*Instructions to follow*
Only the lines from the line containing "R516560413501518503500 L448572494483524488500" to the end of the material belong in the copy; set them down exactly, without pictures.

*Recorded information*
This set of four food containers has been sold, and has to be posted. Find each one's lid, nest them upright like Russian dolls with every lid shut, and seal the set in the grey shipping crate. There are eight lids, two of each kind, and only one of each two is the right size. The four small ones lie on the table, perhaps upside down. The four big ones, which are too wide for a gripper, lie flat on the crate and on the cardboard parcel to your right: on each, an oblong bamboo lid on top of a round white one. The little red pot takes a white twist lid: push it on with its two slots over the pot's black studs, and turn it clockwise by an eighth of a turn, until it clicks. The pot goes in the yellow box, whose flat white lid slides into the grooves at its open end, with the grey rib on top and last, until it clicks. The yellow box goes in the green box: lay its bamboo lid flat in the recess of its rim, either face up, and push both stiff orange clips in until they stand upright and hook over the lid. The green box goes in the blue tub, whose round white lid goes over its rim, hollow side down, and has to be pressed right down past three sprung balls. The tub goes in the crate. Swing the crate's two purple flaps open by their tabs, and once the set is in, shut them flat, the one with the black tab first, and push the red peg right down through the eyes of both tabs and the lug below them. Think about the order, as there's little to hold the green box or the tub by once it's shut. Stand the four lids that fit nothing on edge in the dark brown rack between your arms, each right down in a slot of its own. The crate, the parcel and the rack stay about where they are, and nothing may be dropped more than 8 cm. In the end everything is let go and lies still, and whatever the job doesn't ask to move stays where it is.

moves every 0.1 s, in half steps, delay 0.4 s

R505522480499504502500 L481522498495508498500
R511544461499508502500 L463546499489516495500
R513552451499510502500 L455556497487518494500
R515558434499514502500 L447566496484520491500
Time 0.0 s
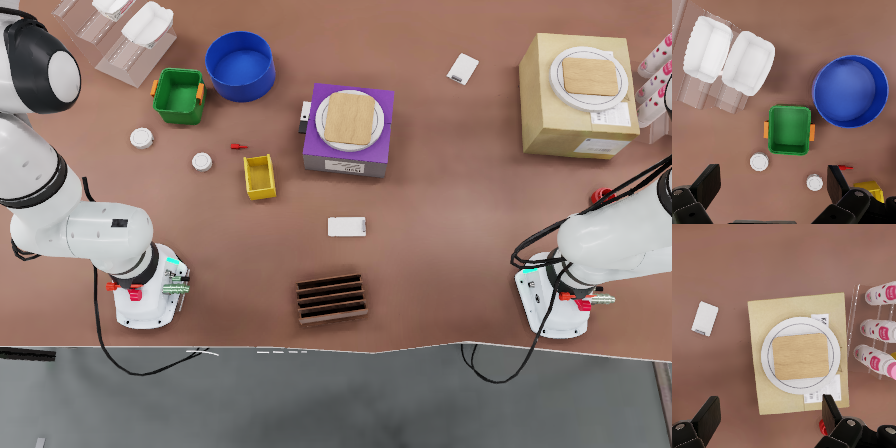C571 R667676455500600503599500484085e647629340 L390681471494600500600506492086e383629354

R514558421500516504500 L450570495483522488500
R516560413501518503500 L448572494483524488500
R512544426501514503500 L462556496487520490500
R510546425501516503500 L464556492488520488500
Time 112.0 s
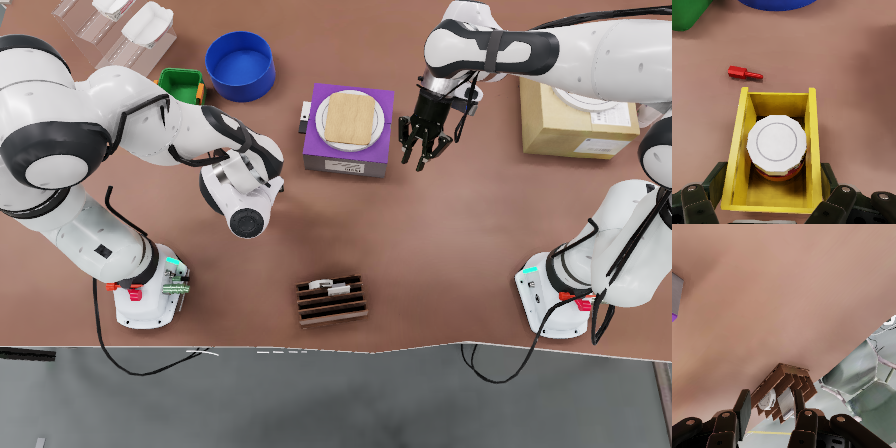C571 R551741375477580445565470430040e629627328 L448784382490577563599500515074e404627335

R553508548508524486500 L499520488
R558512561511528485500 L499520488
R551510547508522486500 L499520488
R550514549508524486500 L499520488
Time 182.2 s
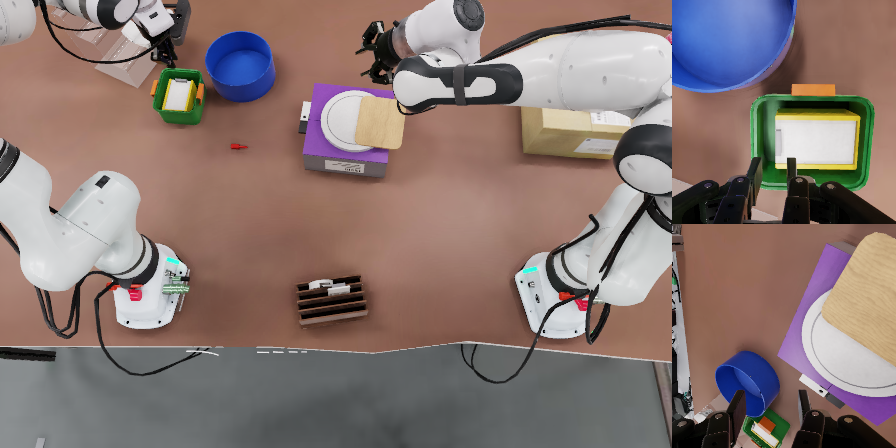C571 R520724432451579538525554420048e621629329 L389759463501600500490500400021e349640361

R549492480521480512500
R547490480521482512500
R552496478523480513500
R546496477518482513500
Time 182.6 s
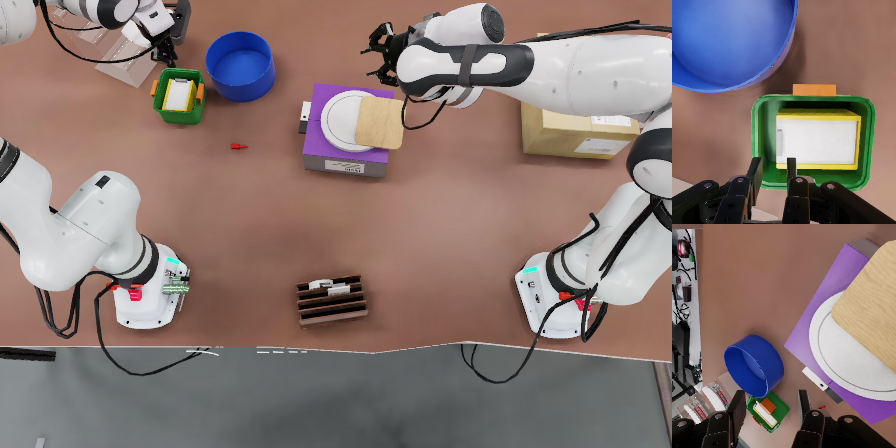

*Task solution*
R516560413501518503500 L448572494483524488500
R512544426501514503500 L462556496487520490500
R510546425501516503500 L464556492488520488500
Time 112.0 s
C571 R551741375477580445565470430040e629627328 L448784382490577563599500515074e404627335

R553508548508524486500 L499520488
R558512561511528485500 L499520488
R551510547508522486500 L499520488
R550514549508524486500 L499520488
Time 182.2 s
C571 R520724432451579538525554420048e621629329 L389759463501600500490500400021e349640361

R549492480521480512500
R547490480521482512500
R552496478523480513500
R546496477518482513500
Time 182.6 s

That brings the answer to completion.